Réunion du mardi 18 octobre 2022 à 17h15
Commission des lois constitutionnelles, de la législation et de l'administration générale de la république

Photo issue du site de l'Assemblée nationale ou de WikipediaSandra Regol :

De loi de finances en loi de finances, les ministres nous présentent des crédits en augmentation. Je ne conteste pas la nécessité de ces moyens, mais je m'interroge sur l'application, l'effectivité et les conséquences de ces augmentations.

En 2019, avant vos prises de fonctions au ministère de l'intérieur, l'ONU dénonçait l'usage excessif de la force dans les stratégies de maintien de l'ordre choisies en France face aux gilets jaunes.
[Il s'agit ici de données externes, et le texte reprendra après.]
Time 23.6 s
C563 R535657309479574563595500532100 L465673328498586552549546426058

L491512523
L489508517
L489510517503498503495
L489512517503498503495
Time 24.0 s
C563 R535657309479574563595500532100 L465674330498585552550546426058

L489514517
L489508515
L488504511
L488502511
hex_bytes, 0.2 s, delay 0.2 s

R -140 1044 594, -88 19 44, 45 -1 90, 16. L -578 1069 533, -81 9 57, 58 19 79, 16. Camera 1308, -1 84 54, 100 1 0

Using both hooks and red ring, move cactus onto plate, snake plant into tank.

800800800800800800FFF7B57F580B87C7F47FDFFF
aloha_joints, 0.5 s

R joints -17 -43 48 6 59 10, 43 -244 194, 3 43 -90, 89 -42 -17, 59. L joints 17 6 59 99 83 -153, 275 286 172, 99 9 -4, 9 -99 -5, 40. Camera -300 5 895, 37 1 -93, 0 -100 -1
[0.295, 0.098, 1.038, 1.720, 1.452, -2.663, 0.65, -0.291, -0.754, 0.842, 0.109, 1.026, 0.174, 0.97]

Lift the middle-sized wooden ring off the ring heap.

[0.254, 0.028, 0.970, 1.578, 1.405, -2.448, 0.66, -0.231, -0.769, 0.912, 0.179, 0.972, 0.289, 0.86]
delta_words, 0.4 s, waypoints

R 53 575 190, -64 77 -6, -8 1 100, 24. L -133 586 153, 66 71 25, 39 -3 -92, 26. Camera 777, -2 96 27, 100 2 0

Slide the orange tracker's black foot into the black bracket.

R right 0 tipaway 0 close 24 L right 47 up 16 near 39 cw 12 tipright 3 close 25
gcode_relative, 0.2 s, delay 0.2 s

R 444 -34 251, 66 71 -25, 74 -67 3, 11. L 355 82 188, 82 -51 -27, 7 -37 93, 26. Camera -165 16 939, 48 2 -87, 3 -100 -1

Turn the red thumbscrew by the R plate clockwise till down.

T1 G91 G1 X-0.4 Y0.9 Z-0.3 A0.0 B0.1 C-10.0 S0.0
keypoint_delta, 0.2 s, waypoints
En 2020, la presse espagnole en disait autant des interventions brutales et violentes choisies cette fois pour « gérer » les actions de soutien aux migrants à Paris, particulièrement place de la République. En 2022, hier, c'est un rapport indépendant britannique qui a dénoncé les agressions criminelles, les charges continues et aléatoires de la police à l'encontre des supporters et l'utilisation injustifiée de gaz lacrymogènes lors de la soirée connue aujourd'hui sous le nom de fiasco du Stade de France.
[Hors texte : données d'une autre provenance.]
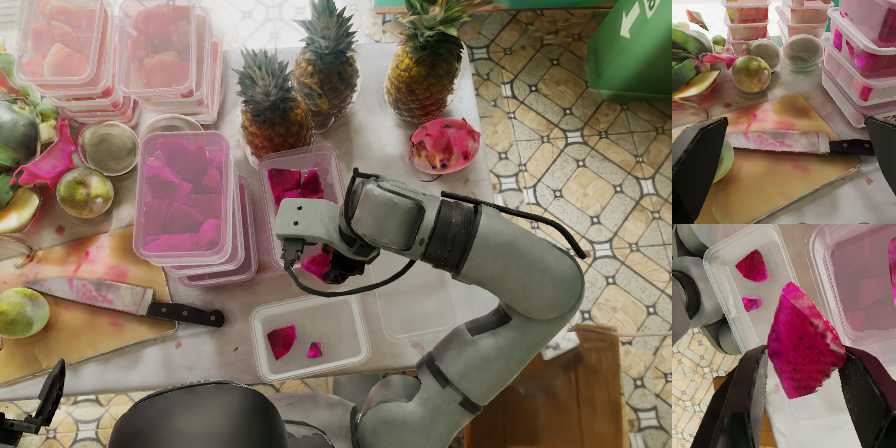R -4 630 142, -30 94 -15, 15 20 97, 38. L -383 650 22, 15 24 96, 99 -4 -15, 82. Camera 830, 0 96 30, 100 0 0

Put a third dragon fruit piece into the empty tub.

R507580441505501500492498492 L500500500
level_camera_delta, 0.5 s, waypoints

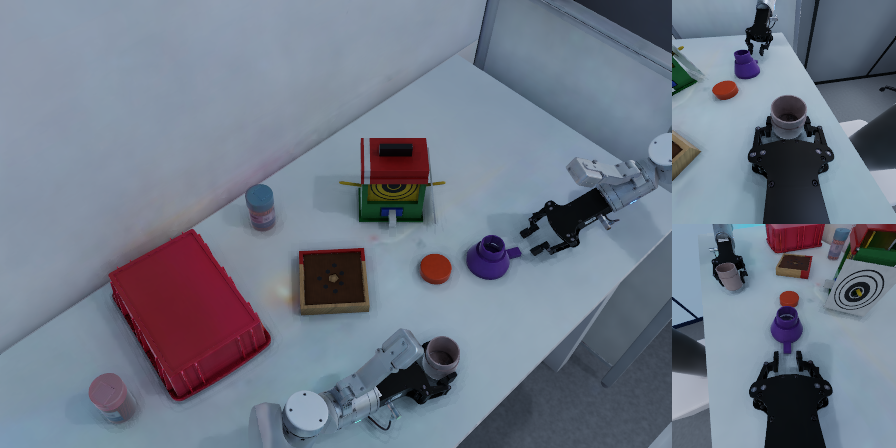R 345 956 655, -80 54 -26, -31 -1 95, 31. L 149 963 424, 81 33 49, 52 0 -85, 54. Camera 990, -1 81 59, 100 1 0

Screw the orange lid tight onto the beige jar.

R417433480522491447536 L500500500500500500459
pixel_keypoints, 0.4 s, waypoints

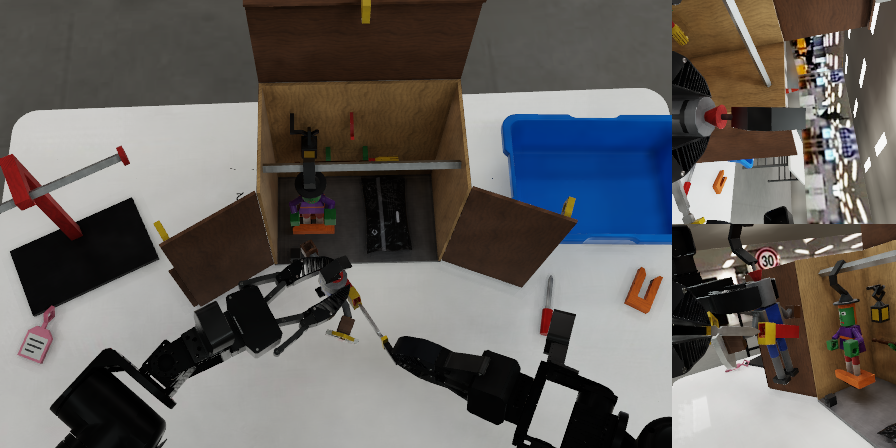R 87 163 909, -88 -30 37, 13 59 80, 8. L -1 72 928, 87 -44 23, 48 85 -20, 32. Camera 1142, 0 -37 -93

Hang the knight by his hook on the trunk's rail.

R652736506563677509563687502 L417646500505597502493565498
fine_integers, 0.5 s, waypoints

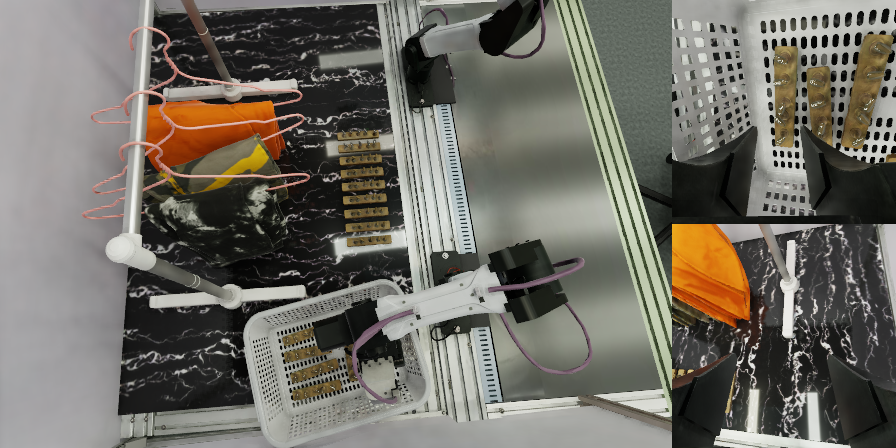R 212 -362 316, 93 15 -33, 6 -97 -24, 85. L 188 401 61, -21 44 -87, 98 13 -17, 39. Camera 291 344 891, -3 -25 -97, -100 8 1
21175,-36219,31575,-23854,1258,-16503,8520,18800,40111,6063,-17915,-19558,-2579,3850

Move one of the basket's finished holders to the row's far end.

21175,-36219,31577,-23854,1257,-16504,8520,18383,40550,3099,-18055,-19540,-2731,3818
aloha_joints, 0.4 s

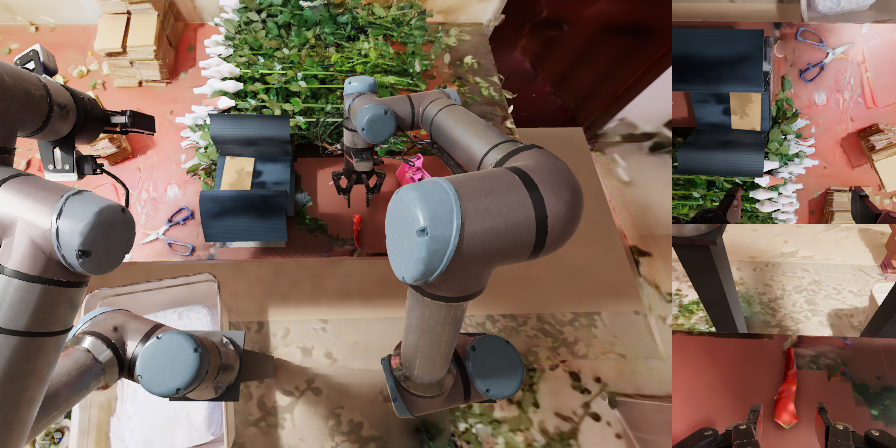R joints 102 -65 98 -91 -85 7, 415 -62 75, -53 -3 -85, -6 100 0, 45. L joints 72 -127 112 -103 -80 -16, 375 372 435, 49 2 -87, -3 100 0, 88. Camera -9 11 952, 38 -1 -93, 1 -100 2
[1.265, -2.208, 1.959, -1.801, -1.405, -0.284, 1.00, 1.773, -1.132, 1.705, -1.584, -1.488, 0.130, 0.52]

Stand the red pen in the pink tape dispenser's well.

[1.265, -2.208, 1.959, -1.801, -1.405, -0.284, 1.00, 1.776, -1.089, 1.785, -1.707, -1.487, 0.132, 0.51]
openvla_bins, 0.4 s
Dans cette petite portion de faits, je suis gênée par l'image qui est renvoyée de la France et des Français, celle d'un pays incapable d'adopter des doctrines de maintien de l'ordre dignes du XXIe siècle, celle d'un pays rétrograde. En tant que femme politique, citoyenne et législatrice, il m'est difficile de le tolérer. Pourtant, nous allons octroyer de nouveaux budgets sans que cette doctrine, cette logique, qui se transmet de ministre en ministre, ne soit changée ni même évoquée.
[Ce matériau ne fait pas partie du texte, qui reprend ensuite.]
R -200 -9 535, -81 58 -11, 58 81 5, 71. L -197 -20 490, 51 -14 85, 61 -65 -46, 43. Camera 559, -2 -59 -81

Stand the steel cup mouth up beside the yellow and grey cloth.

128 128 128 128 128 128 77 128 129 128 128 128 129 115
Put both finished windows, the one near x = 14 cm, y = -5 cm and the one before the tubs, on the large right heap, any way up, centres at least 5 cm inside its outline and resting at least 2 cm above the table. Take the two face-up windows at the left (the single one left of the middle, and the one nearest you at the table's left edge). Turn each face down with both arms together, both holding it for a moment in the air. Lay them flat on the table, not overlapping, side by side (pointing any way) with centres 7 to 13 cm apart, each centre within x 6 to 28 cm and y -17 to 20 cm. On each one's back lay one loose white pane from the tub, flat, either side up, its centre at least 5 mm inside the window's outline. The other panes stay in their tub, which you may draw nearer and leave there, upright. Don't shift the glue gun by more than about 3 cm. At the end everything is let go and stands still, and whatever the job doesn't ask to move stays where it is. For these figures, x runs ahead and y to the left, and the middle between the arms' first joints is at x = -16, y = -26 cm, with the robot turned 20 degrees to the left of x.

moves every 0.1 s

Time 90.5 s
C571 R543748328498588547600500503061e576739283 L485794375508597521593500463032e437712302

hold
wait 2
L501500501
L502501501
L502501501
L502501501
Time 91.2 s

Ce n'est pas le travail des policières et policiers ou des gendarmes qui est en cause, ce sont bien les décisions, les orientations de leurs décideurs qui sont vilipendées par l'Europe tout entière et qui, tout comme notre inaction climatique, font de nous le vilain petit canard de l'Europe. Si au moins la police s'en portait bien, si la population se disait en sécurité partout dans les territoires, ce ne serait pas bien grave que l'Europe se moque de nous. Le problème, c'est qu'à la fin du mois de juin, trente-quatre policières et policiers et quatorze gendarmes s'étaient donné la mort, dont dix dans la police dès le mois de janvier– des chiffres jamais enregistrés jusque-là. Quant au sentiment d'insécurité, sa réalité parfois, chacun le connaît.

Aujourd'hui, c'est la police judiciaire qui gronde. Hier, trente-six villes ont connu des manifestations d'agents de police. À Strasbourg, où je suis élue, 50 policiers enquêteurs et magistrats étaient dans la rue ; ils étaient 50 à Nîmes, 90 à Nice, entre 200 et 300 à Nanterre, 150 à Lyon, 150 à 200 à Montpellier, ces agents qui ont coutume d'observer religieusement le devoir de réserve.

Suffit-il d'affecter 15 milliards d'euros supplémentaires à la sécurité intérieure pour améliorer la qualité du service rendu au citoyen et l'exercice des policières et des policiers ? Plus de bleu est-ce vraiment mieux de bleu ? Cela assurera-t-il aux policiers sur le terrain, qui en ont assez, qu'hormis des chiffres présentables, la qualité de leurs conditions de travail va s'améliorer ?

Monsieur le ministre, je n'ai pas ciblé particulièrement vos politiques et votre personne. Je n'attaque pas des personnes, je remets en question une doctrine politique. J'espère donc que votre réponse sera dénuée du cynisme que vous m'avez déjà opposé et que nous pourrons travailler sérieusement, dans le respect de la démocratie parlementaire.